Kristīne Blaževiča

Personal information
- Nationality: Latvian
- Born: 11 December 2001 (age 24)

Sport
- Sport: Athletics
- Event: Heptathlon

Achievements and titles
- Personal best(s): Heptathlon 6146 (2023) Pentathlon 4430 (2024)

Medal record
Women's athletics
Representing Latvia
European U18 Championships
| Silver medal – second place | 2018 Gyor | Heptathlon |

= Kristīne Blaževiča =

Latvian athlete (born 2001)

Kristīne Blaževiča (born 11 December 2001) is a Latvian multi-event athlete. In 2022, she became Latvian national champion over 100m hurdles. In 2023, she became NCAA champion in the pentathlon, and in 2024 she became Latvian national champion in the heptathlon.
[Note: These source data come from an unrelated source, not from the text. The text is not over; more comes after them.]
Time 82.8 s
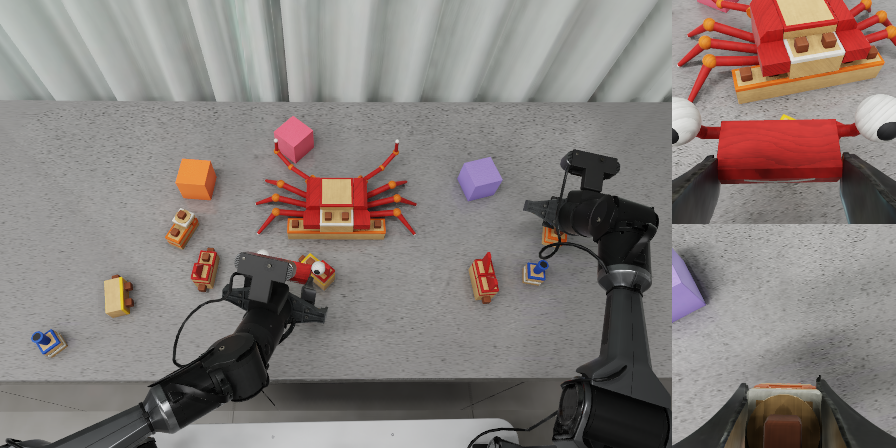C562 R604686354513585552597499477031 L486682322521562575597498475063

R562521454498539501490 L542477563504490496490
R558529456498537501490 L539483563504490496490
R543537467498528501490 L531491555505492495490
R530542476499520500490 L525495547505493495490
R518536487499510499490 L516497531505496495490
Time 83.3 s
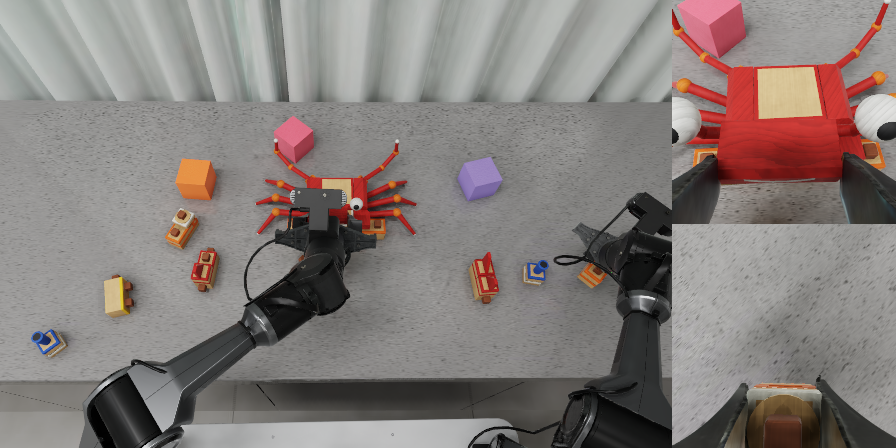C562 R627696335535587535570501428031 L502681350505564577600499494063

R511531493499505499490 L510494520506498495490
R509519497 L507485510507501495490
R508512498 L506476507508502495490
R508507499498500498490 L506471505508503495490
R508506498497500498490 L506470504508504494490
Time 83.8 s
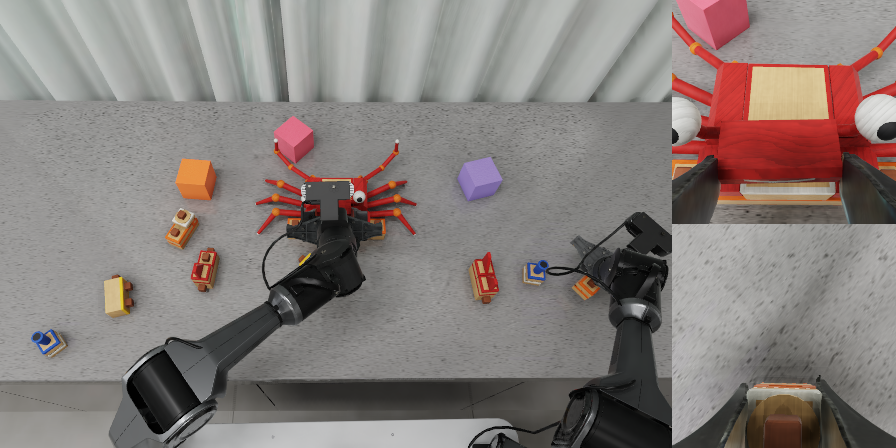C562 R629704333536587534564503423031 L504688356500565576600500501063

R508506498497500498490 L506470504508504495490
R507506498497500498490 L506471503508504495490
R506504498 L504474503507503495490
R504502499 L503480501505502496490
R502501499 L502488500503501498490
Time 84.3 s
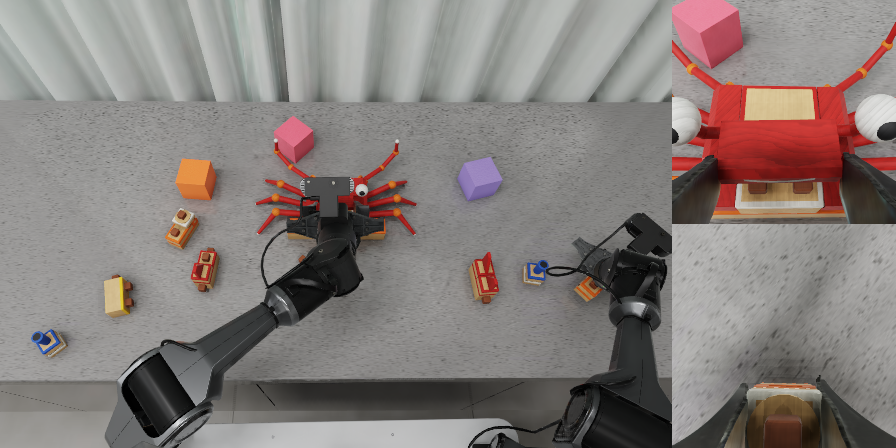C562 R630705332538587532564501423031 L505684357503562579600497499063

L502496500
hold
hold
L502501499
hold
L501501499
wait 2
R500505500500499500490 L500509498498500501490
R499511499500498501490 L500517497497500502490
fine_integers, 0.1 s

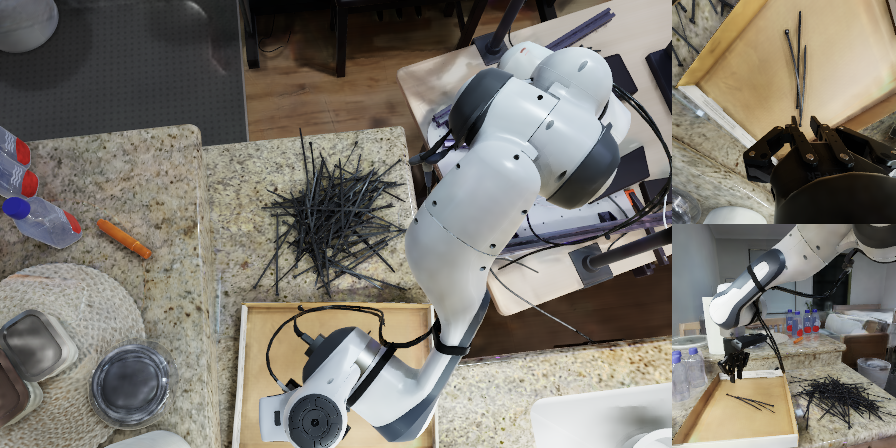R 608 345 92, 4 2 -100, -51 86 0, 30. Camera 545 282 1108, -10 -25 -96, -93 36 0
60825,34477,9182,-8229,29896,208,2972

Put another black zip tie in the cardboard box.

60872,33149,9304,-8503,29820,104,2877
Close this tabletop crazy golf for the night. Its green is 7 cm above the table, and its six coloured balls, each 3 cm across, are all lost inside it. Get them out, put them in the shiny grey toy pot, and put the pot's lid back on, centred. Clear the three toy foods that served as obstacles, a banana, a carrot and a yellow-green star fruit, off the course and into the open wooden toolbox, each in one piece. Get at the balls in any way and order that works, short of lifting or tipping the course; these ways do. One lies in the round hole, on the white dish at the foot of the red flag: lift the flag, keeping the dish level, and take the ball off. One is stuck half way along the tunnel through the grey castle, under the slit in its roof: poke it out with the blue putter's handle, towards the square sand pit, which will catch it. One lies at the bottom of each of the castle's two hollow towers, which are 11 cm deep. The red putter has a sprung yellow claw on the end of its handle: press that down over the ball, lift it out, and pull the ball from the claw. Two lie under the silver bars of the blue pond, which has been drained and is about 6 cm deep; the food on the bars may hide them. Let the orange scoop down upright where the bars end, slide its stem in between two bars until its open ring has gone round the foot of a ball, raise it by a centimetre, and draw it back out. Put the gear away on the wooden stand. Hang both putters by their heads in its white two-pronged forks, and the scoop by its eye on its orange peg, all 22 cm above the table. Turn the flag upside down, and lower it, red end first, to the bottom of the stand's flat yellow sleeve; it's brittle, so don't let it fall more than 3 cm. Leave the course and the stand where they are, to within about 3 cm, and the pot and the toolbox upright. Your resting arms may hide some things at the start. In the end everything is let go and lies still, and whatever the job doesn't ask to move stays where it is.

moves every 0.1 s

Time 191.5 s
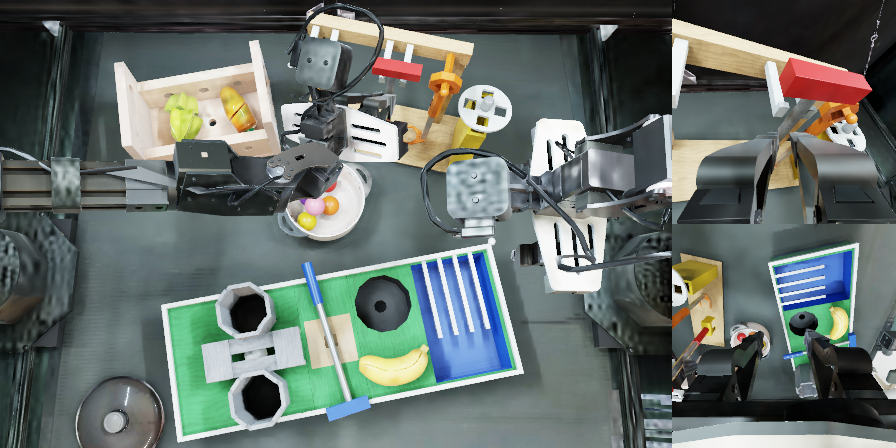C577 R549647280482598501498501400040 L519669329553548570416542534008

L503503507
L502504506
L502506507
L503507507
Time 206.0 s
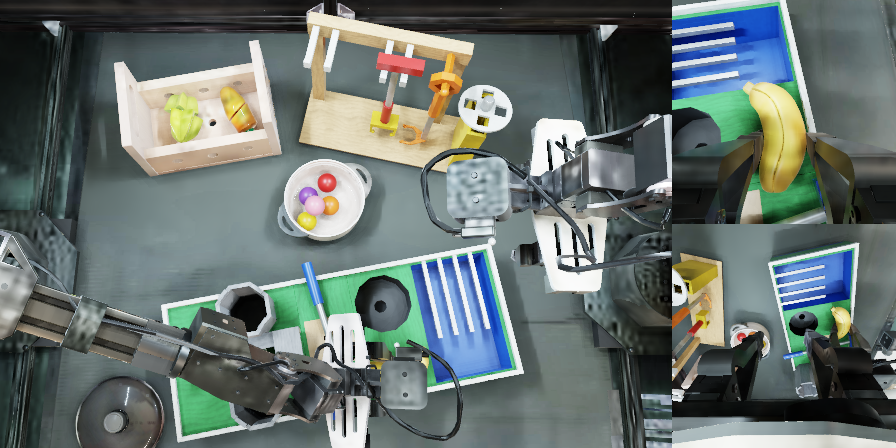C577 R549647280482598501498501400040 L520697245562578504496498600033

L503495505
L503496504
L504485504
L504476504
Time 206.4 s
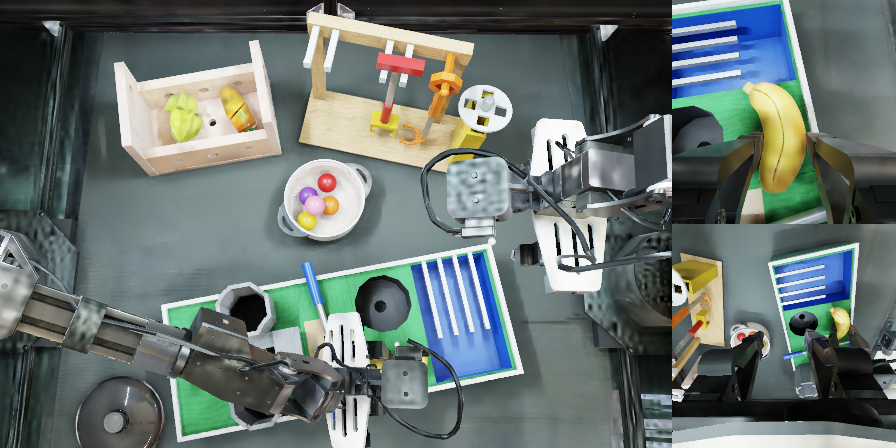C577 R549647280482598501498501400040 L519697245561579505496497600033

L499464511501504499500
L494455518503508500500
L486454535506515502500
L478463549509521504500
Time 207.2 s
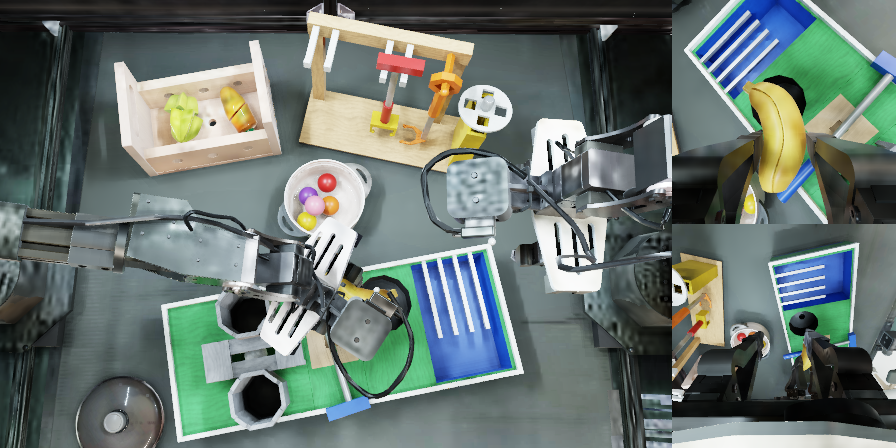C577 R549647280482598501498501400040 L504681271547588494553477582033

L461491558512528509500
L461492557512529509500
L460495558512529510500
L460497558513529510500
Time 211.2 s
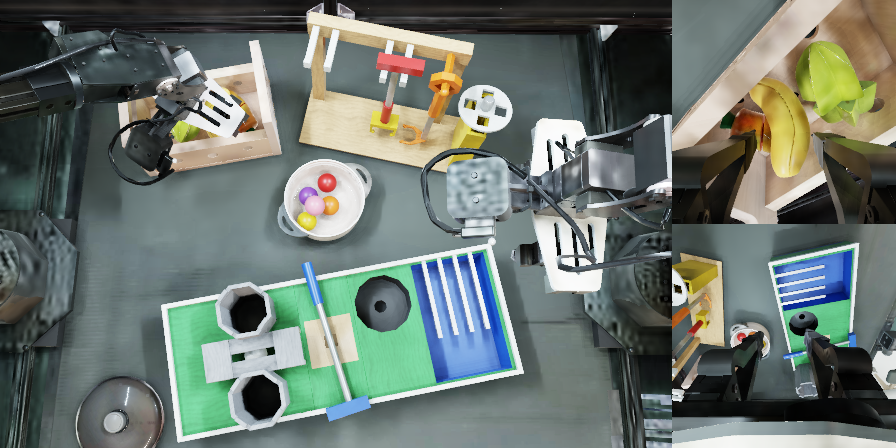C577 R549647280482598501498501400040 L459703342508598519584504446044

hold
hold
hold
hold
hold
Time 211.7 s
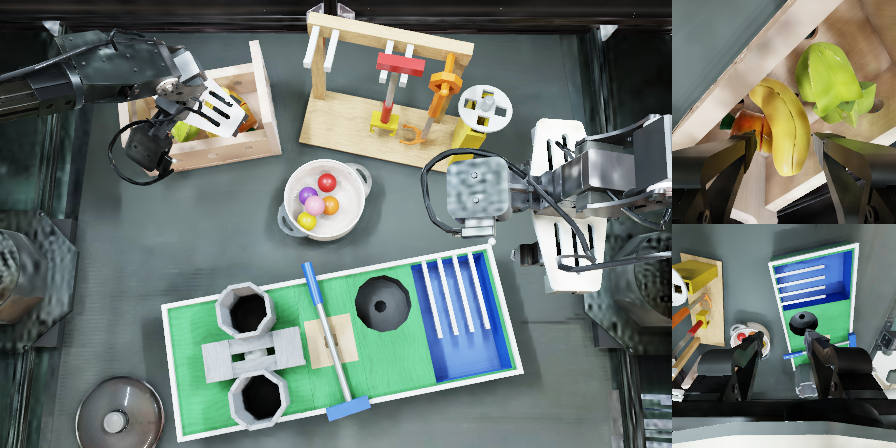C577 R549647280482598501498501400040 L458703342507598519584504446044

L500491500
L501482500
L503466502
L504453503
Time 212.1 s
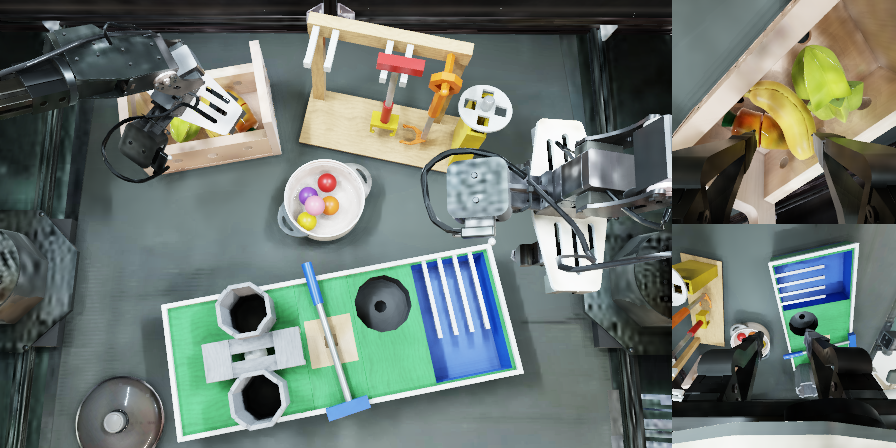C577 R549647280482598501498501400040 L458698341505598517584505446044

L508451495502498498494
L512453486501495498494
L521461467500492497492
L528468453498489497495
==Early and personal life==
She is the daughter of Latvian former international athlete Jeļena Blaževiča and her husband Jurjis Blazevica. Her godmother, and first athletics coach, is four-time Olympian Valentīna Gotovska.

She attended Jūrmala Sports School in Jūrmala, Latvia. She moved to the United States to study at the University of Texas having her freshman academic year 2020-21. She joined the University of Illinois prior to the start of the 2026 indoor season.

== Career ==
She was a silver medalist in the heptathlon at the European Athletics U18 Championships in 2018 in Győr. She finished fifth in the heptathlon at the 2021 European Athletics U23 Championships in Tallinn.

===2022===
Competing for the University of Texas, she won the pentathlon at the Big 12 Indoor Championships in Iowa in February 2022. The following month she finished sixth in the NCAA Indoor Championships in the pentathlon, held in Birmingham, Alabama.

In June 2022, she won her first national title, winning the Latvian national championships title over 100 metres hurdles.

===2023===
At the NCAA indoor championships in New Mexico she came 5th.

In May 2023 she won the heptathlon at the Big 12 Outdoor Championships, setting a new personal best points total of 6164. She finished third in the heptathlon at the 2023 NCAA Division I Outdoor Track and Field Championships, in Austin, Texas in June 2023. In doing so, she helped the Texas Longhorns capture their first women's team title since 2005.

She competed for Latvia in the long jump at the 2023 European Team Championships in Silesia.

===2024===
In March 2024, she finished third in the pentathlon at the 2024 NCAA Division I Indoor Track and Field Championships in Boston, Massachusetts.

In June 2024, she finished third in the heptathlon at the 2024 NCAA Division I Outdoor Track and Field Championships in Eugene, Oregon with a tally of 6126 points.

Later that month, she became Latvian national champion in the heptathlon with a total of 5827 points in Valmiera. She later transferred to the University of Illinois after four years in Texas.